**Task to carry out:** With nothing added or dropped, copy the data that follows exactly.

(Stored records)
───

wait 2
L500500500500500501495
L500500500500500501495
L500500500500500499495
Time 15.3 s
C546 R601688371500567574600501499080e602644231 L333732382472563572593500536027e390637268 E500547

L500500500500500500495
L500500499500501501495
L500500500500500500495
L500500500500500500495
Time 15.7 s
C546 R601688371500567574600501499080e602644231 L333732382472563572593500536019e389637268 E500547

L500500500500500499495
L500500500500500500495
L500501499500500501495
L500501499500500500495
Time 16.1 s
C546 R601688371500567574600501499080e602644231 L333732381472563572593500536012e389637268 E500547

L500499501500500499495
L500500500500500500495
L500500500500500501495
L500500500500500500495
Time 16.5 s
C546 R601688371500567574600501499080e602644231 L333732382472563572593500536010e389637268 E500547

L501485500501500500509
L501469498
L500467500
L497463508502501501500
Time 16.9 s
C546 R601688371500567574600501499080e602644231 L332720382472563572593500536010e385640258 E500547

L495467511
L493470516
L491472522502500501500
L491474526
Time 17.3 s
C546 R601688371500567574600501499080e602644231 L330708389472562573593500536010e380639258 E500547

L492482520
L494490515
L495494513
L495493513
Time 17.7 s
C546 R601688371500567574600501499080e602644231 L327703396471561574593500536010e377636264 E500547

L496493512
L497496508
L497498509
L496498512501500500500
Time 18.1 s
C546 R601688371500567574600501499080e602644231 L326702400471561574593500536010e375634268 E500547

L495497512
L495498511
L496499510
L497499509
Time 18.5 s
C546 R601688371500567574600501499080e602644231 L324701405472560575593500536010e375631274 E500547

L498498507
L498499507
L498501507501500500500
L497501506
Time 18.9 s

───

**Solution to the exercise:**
wait 2
L500500500500500501495
L500500500500500501495
L500500500500500499495
Time 15.3 s
C546 R601688371500567574600501499080e602644231 L333732382472563572593500536027e390637268 E500547

L500500500500500500495
L500500499500501501495
L500500500500500500495
L500500500500500500495
Time 15.7 s
C546 R601688371500567574600501499080e602644231 L333732382472563572593500536019e389637268 E500547

L500500500500500499495
L500500500500500500495
L500501499500500501495
L500501499500500500495
Time 16.1 s
C546 R601688371500567574600501499080e602644231 L333732381472563572593500536012e389637268 E500547

L500499501500500499495
L500500500500500500495
L500500500500500501495
L500500500500500500495
Time 16.5 s
C546 R601688371500567574600501499080e602644231 L333732382472563572593500536010e389637268 E500547

L501485500501500500509
L501469498
L500467500
L497463508502501501500
Time 16.9 s
C546 R601688371500567574600501499080e602644231 L332720382472563572593500536010e385640258 E500547

L495467511
L493470516
L491472522502500501500
L491474526
Time 17.3 s
C546 R601688371500567574600501499080e602644231 L330708389472562573593500536010e380639258 E500547

L492482520
L494490515
L495494513
L495493513
Time 17.7 s
C546 R601688371500567574600501499080e602644231 L327703396471561574593500536010e377636264 E500547

L496493512
L497496508
L497498509
L496498512501500500500
Time 18.1 s
C546 R601688371500567574600501499080e602644231 L326702400471561574593500536010e375634268 E500547

L495497512
L495498511
L496499510
L497499509
Time 18.5 s
C546 R601688371500567574600501499080e602644231 L324701405472560575593500536010e375631274 E500547

L498498507
L498499507
L498501507501500500500
L497501506
Time 18.9 s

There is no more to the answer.